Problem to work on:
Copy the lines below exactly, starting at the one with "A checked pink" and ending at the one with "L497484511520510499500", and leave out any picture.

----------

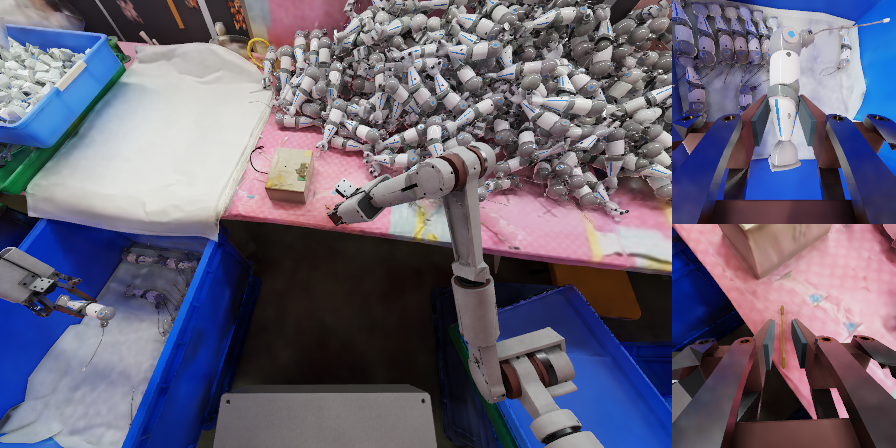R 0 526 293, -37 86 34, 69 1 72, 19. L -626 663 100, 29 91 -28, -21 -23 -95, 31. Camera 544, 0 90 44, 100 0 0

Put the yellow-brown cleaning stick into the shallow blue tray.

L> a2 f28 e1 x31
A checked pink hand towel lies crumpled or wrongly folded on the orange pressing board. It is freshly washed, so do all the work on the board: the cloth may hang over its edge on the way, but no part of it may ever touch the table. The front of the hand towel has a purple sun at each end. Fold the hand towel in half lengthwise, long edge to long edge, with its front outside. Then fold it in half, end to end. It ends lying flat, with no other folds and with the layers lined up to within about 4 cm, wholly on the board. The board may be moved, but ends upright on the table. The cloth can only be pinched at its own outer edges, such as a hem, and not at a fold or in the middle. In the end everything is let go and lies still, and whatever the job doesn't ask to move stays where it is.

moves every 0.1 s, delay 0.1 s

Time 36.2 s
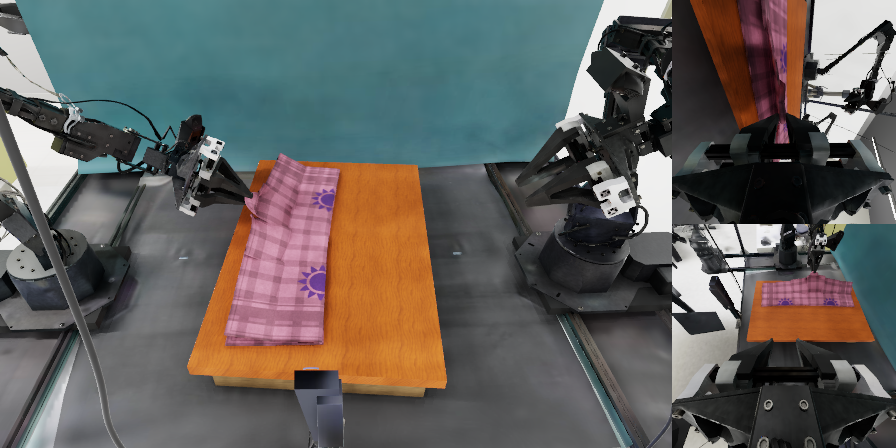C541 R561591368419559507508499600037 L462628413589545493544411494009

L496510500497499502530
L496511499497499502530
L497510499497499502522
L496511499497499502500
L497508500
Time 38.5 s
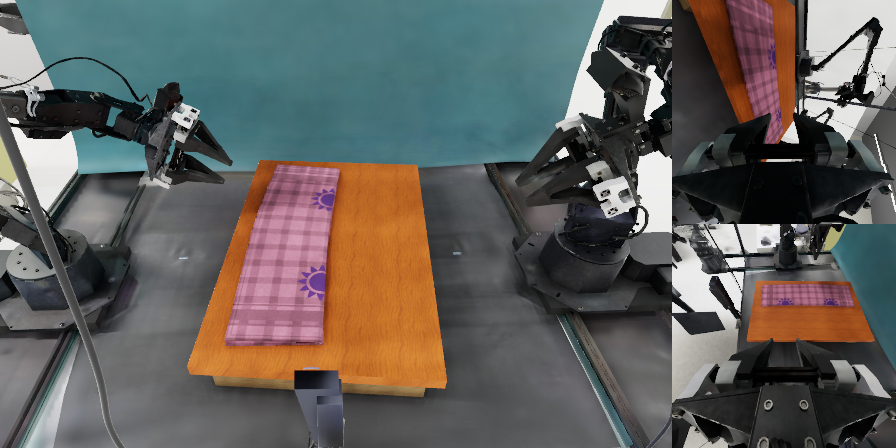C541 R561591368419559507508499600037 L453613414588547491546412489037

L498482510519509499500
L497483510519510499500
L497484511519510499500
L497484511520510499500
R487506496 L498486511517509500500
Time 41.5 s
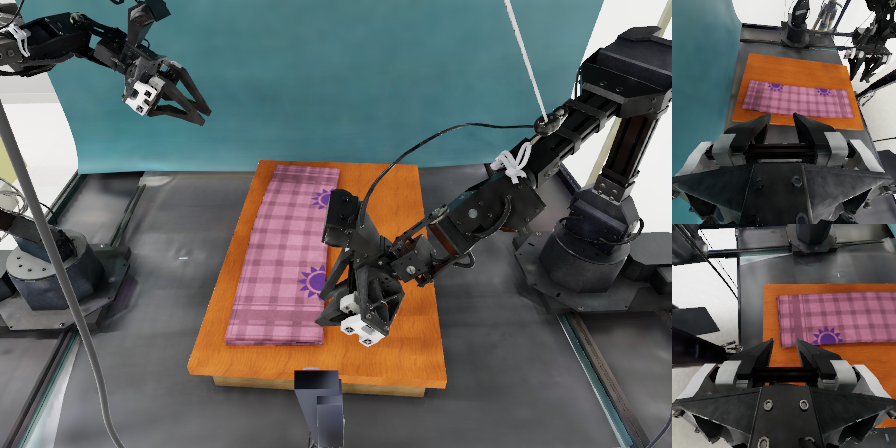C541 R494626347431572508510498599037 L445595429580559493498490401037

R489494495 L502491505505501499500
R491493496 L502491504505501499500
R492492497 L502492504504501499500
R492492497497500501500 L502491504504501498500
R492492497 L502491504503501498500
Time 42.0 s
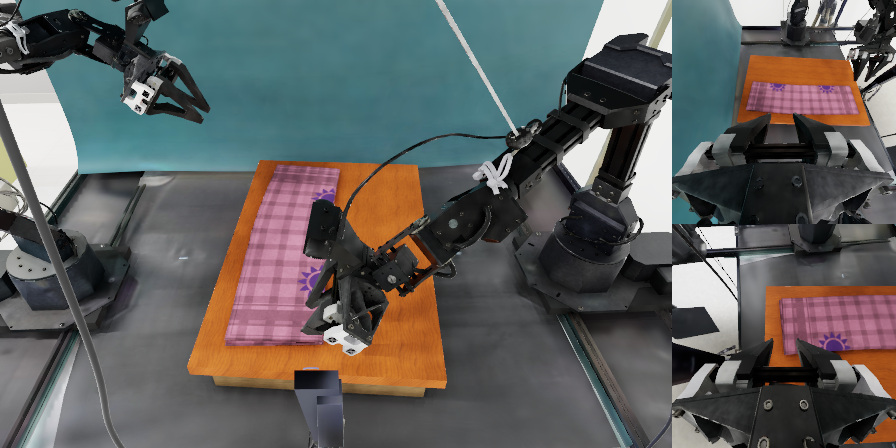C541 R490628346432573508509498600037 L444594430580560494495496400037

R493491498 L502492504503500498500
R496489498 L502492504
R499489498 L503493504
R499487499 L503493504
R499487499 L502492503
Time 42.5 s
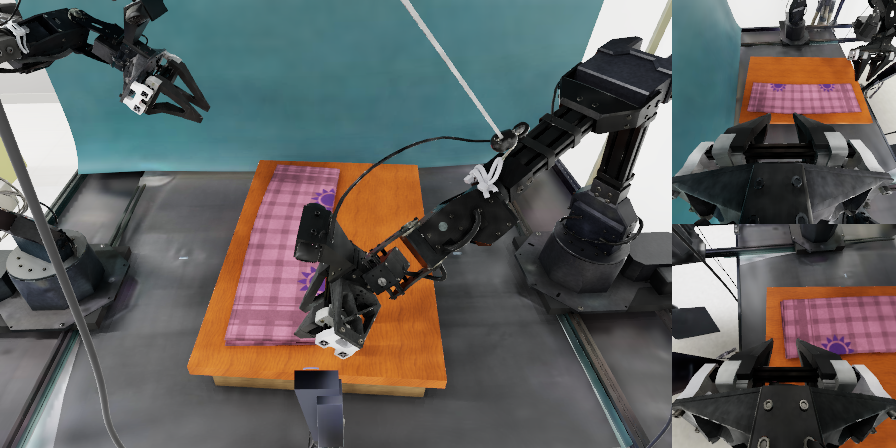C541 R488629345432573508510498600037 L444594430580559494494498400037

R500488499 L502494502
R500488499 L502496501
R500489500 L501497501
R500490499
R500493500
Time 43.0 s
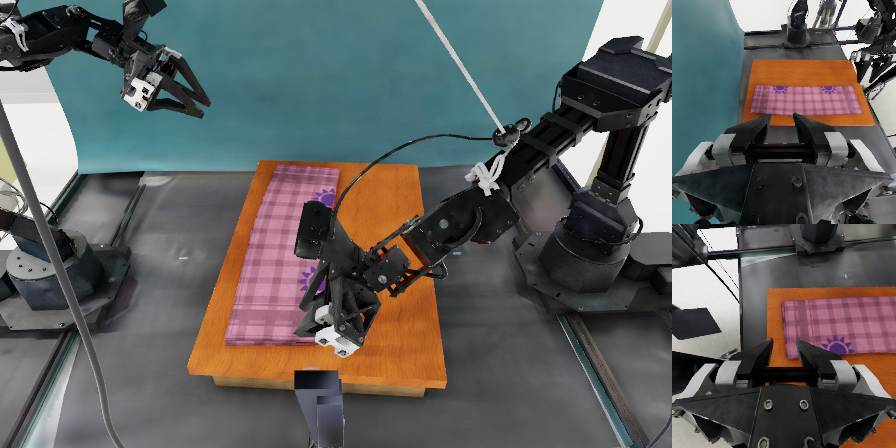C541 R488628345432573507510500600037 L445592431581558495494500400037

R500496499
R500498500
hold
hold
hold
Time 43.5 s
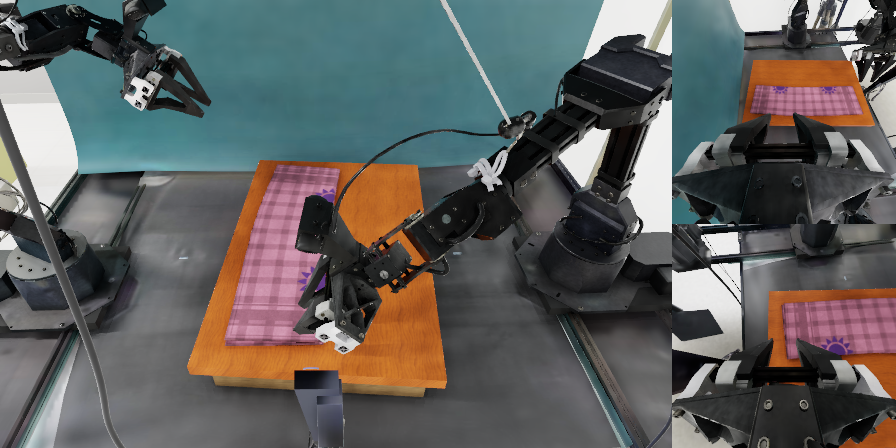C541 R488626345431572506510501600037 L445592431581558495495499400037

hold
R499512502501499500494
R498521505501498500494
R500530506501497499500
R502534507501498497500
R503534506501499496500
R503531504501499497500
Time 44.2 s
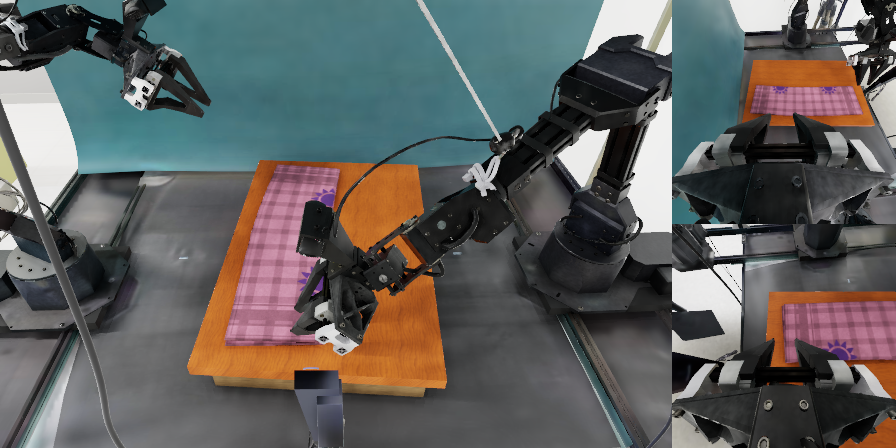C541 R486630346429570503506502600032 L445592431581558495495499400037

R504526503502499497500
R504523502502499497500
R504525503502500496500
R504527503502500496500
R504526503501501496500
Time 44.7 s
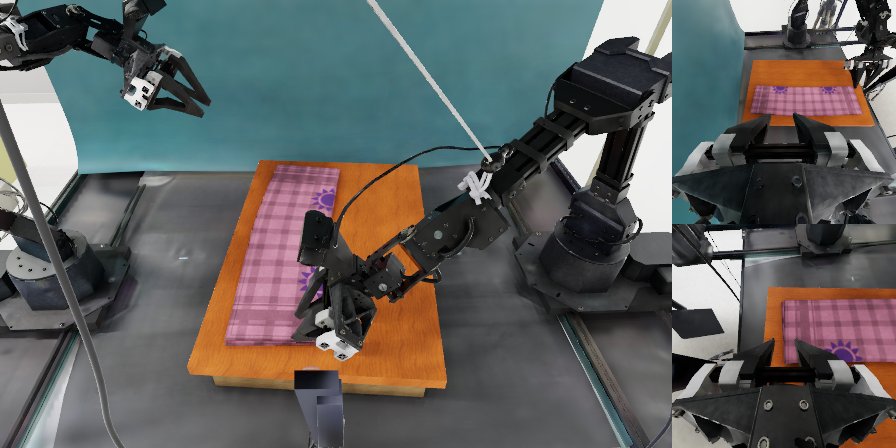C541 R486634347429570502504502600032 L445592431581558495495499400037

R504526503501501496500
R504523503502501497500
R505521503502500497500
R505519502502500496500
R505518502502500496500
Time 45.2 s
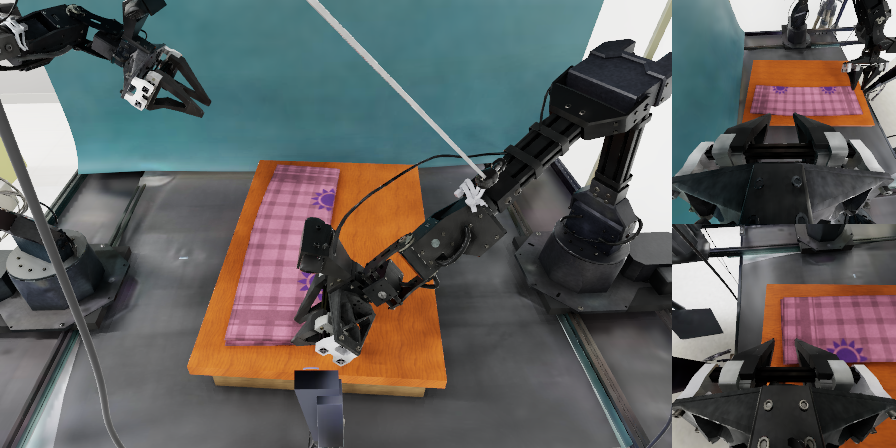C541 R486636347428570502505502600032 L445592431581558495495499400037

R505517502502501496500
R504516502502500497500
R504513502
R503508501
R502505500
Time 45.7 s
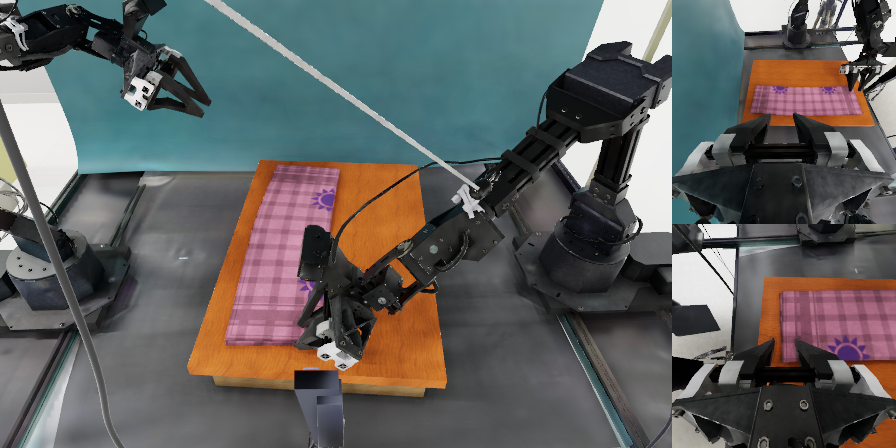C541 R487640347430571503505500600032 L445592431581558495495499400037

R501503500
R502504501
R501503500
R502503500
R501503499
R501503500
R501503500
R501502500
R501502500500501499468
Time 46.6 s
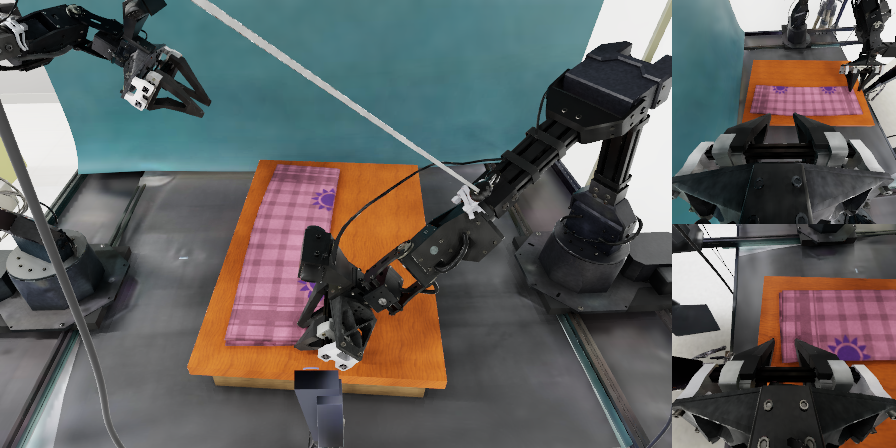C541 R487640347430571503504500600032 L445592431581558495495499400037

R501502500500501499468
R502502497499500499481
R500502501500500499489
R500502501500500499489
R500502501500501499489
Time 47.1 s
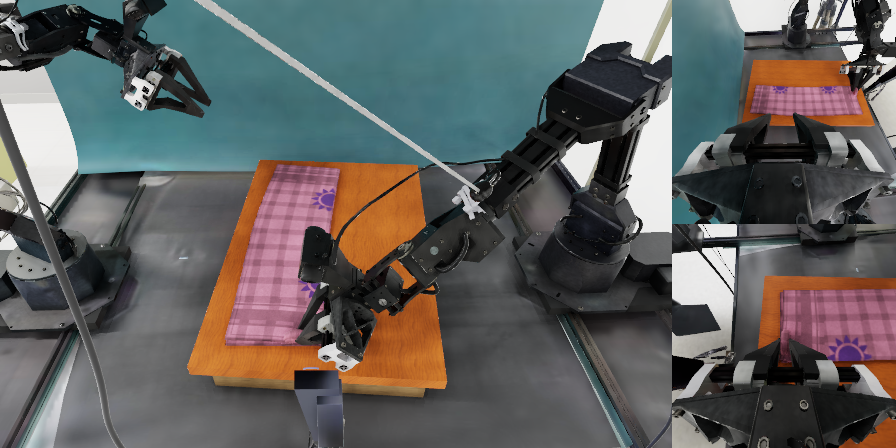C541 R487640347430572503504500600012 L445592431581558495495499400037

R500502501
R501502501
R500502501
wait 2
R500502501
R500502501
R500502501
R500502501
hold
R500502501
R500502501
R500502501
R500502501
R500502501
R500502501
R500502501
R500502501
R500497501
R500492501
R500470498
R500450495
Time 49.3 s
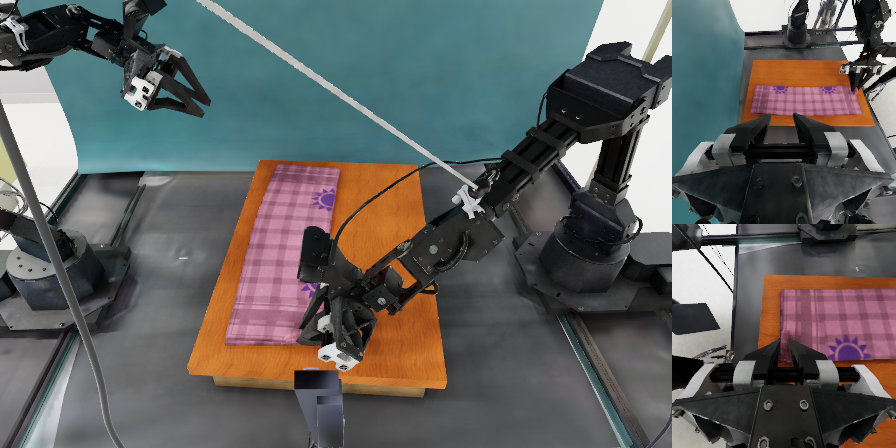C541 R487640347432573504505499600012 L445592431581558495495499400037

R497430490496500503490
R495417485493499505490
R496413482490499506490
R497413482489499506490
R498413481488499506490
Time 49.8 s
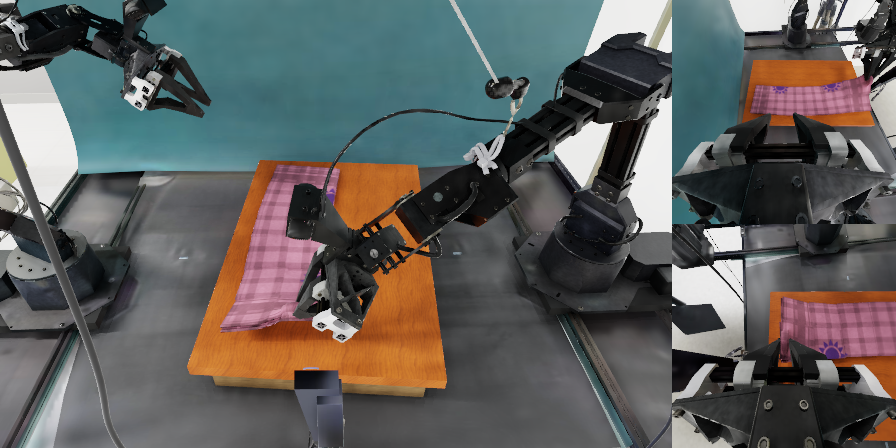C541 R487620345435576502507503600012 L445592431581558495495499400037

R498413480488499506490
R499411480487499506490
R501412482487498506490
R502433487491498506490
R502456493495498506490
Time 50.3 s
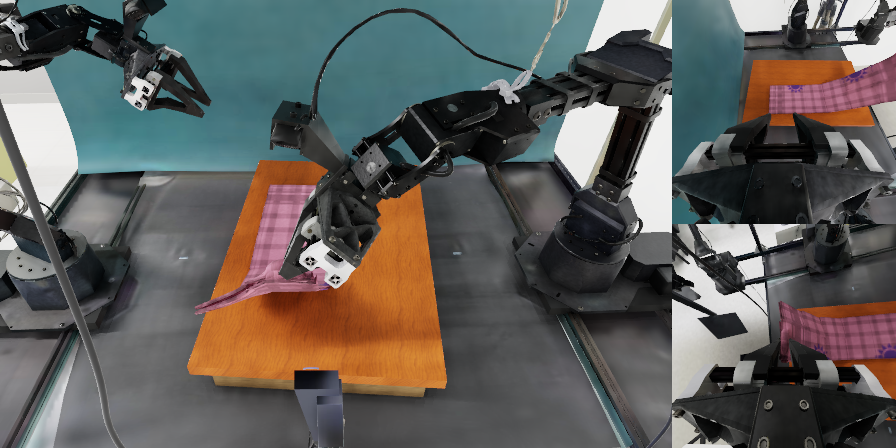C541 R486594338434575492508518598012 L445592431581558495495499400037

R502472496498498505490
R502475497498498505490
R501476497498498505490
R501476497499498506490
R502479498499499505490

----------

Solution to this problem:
A checked pink hand towel lies crumpled or wrongly folded on the orange pressing board. It is freshly washed, so do all the work on the board: the cloth may hang over its edge on the way, but no part of it may ever touch the table. The front of the hand towel has a purple sun at each end. Fold the hand towel in half lengthwise, long edge to long edge, with its front outside. Then fold it in half, end to end. It ends lying flat, with no other folds and with the layers lined up to within about 4 cm, wholly on the board. The board may be moved, but ends upright on the table. The cloth can only be pinched at its own outer edges, such as a hem, and not at a fold or in the middle. In the end everything is let go and lies still, and whatever the job doesn't ask to move stays where it is.

moves every 0.1 s, delay 0.1 s

Time 36.2 s
C541 R561591368419559507508499600037 L462628413589545493544411494009

L496510500497499502530
L496511499497499502530
L497510499497499502522
L496511499497499502500
L497508500
Time 38.5 s
C541 R561591368419559507508499600037 L453613414588547491546412489037

L498482510519509499500
L497483510519510499500
L497484511519510499500
L497484511520510499500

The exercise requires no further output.